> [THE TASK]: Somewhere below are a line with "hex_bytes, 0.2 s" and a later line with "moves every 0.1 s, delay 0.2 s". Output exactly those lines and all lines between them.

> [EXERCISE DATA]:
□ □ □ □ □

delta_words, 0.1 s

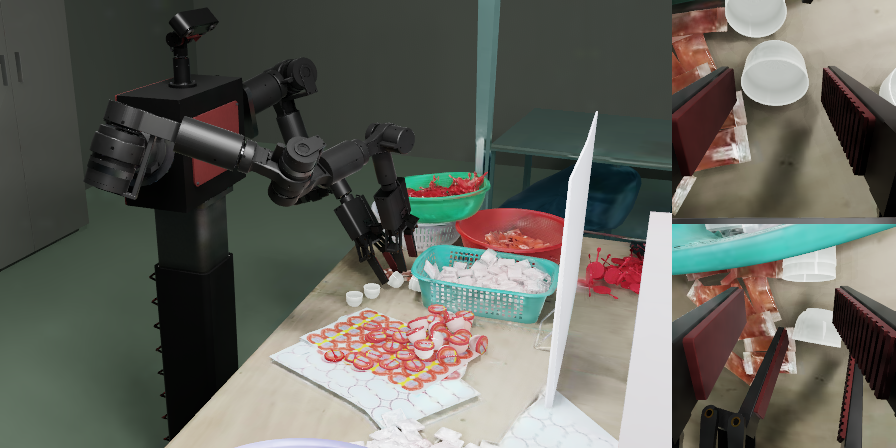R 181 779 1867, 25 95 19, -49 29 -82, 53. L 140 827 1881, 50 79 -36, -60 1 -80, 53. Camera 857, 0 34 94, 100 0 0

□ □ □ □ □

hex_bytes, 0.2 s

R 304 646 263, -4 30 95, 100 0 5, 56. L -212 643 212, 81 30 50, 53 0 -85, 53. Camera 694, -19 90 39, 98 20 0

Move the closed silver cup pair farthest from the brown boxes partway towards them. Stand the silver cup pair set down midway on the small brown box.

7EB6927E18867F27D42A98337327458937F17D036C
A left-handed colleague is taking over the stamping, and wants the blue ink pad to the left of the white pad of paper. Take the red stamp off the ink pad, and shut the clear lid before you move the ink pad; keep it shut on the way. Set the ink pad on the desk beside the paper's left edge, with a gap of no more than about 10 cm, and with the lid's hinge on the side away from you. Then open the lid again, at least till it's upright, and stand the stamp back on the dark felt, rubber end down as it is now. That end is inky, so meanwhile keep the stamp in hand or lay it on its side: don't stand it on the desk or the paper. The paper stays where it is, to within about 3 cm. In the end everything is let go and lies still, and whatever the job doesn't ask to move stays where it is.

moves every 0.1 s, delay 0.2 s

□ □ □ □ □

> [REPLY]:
hex_bytes, 0.2 s

R 304 646 263, -4 30 95, 100 0 5, 56. L -212 643 212, 81 30 50, 53 0 -85, 53. Camera 694, -19 90 39, 98 20 0

Move the closed silver cup pair farthest from the brown boxes partway towards them. Stand the silver cup pair set down midway on the small brown box.

7EB6927E18867F27D42A98337327458937F17D036C
A left-handed colleague is taking over the stamping, and wants the blue ink pad to the left of the white pad of paper. Take the red stamp off the ink pad, and shut the clear lid before you move the ink pad; keep it shut on the way. Set the ink pad on the desk beside the paper's left edge, with a gap of no more than about 10 cm, and with the lid's hinge on the side away from you. Then open the lid again, at least till it's upright, and stand the stamp back on the dark felt, rubber end down as it is now. That end is inky, so meanwhile keep the stamp in hand or lay it on its side: don't stand it on the desk or the paper. The paper stays where it is, to within about 3 cm. In the end everything is let go and lies still, and whatever the job doesn't ask to move stays where it is.

moves every 0.1 s, delay 0.2 s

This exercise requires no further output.